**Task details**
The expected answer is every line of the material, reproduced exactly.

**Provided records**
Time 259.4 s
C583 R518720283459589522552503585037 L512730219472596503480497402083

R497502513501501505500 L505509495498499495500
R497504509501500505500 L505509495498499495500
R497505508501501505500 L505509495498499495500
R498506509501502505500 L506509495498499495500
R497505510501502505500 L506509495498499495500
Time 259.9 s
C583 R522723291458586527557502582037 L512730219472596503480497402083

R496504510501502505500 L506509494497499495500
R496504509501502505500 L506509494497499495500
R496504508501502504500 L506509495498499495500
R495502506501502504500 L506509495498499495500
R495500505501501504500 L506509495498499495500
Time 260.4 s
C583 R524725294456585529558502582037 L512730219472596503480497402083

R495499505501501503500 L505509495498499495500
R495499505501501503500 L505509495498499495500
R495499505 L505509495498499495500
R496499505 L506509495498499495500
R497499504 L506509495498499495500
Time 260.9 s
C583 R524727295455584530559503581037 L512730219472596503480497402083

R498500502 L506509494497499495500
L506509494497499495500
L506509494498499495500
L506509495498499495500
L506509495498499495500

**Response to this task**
Time 259.4 s
C583 R518720283459589522552503585037 L512730219472596503480497402083

R497502513501501505500 L505509495498499495500
R497504509501500505500 L505509495498499495500
R497505508501501505500 L505509495498499495500
R498506509501502505500 L506509495498499495500
R497505510501502505500 L506509495498499495500
Time 259.9 s
C583 R522723291458586527557502582037 L512730219472596503480497402083

R496504510501502505500 L506509494497499495500
R496504509501502505500 L506509494497499495500
R496504508501502504500 L506509495498499495500
R495502506501502504500 L506509495498499495500
R495500505501501504500 L506509495498499495500
Time 260.4 s
C583 R524725294456585529558502582037 L512730219472596503480497402083

R495499505501501503500 L505509495498499495500
R495499505501501503500 L505509495498499495500
R495499505 L505509495498499495500
R496499505 L506509495498499495500
R497499504 L506509495498499495500
Time 260.9 s
C583 R524727295455584530559503581037 L512730219472596503480497402083

R498500502 L506509494497499495500
L506509494497499495500
L506509494498499495500
L506509495498499495500
L506509495498499495500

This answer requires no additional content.